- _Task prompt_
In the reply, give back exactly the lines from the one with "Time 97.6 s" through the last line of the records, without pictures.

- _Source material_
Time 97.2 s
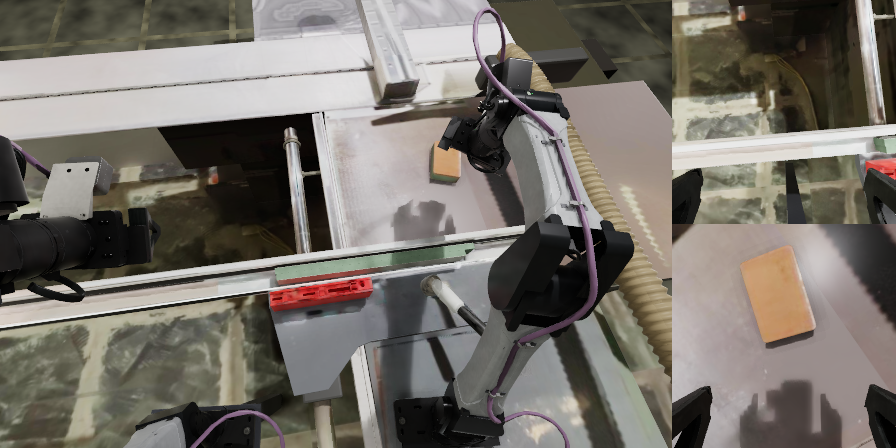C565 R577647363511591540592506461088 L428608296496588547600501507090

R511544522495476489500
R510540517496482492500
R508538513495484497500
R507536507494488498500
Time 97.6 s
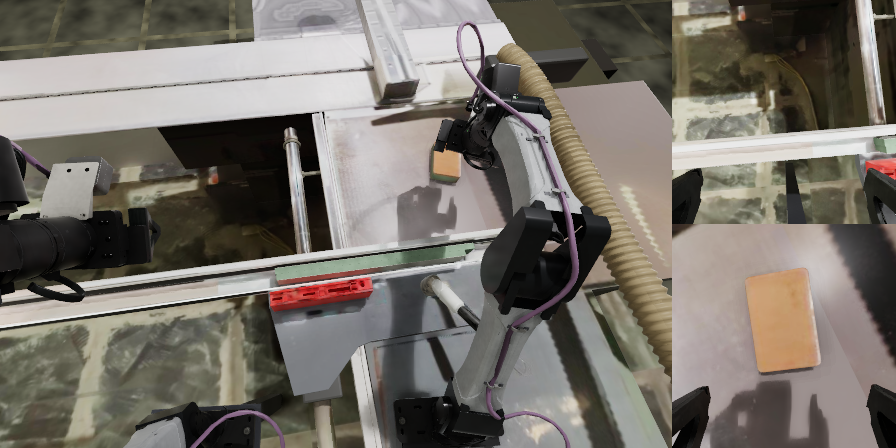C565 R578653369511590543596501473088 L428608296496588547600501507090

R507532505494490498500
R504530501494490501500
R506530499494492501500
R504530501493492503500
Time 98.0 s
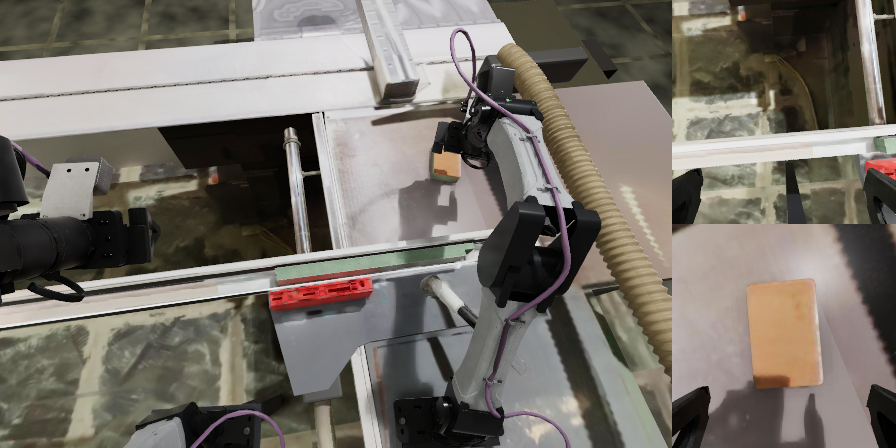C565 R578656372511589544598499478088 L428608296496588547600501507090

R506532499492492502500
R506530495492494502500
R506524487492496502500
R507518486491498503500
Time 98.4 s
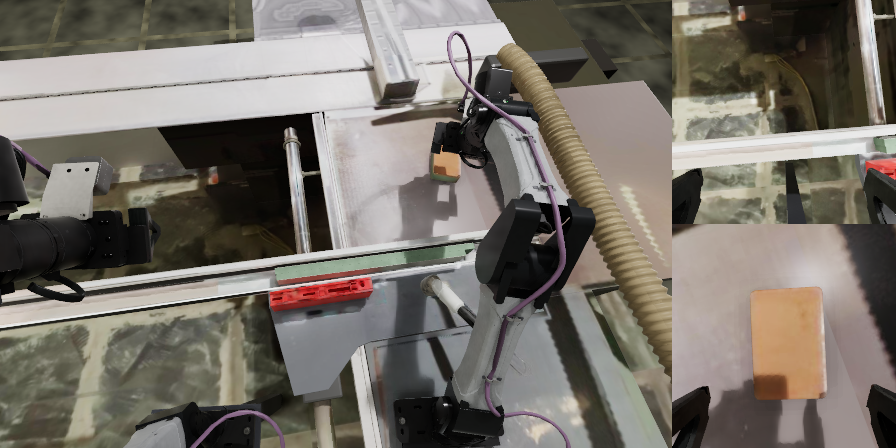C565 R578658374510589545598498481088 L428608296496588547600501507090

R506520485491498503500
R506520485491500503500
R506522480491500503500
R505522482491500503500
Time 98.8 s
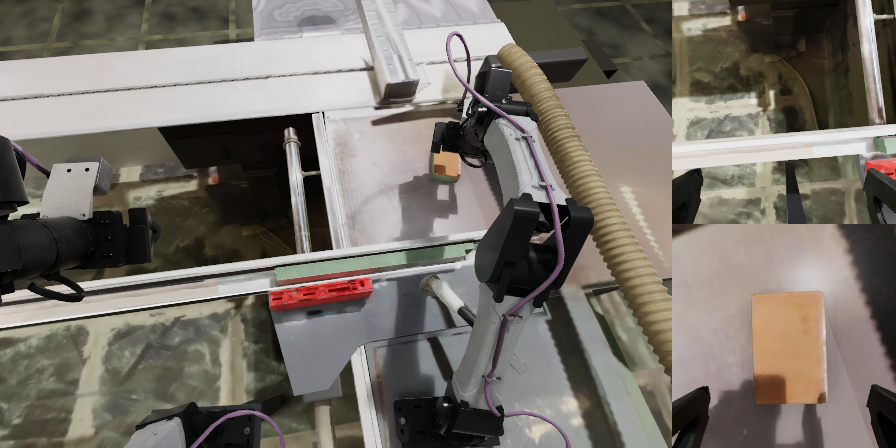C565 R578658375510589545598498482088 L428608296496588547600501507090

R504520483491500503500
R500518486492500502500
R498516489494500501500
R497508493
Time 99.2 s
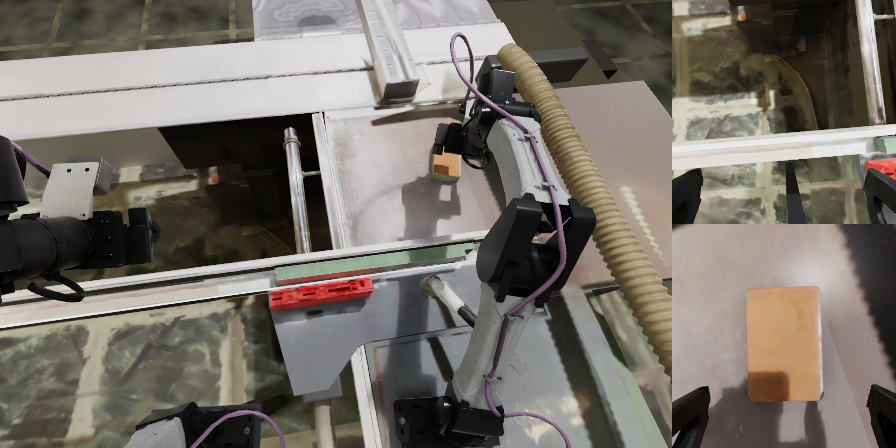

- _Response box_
Time 97.6 s
C565 R578653369511590543596501473088 L428608296496588547600501507090

R507532505494490498500
R504530501494490501500
R506530499494492501500
R504530501493492503500
Time 98.0 s
C565 R578656372511589544598499478088 L428608296496588547600501507090

R506532499492492502500
R506530495492494502500
R506524487492496502500
R507518486491498503500
Time 98.4 s
C565 R578658374510589545598498481088 L428608296496588547600501507090

R506520485491498503500
R506520485491500503500
R506522480491500503500
R505522482491500503500
Time 98.8 s
C565 R578658375510589545598498482088 L428608296496588547600501507090

R504520483491500503500
R500518486492500502500
R498516489494500501500
R497508493
Time 99.2 s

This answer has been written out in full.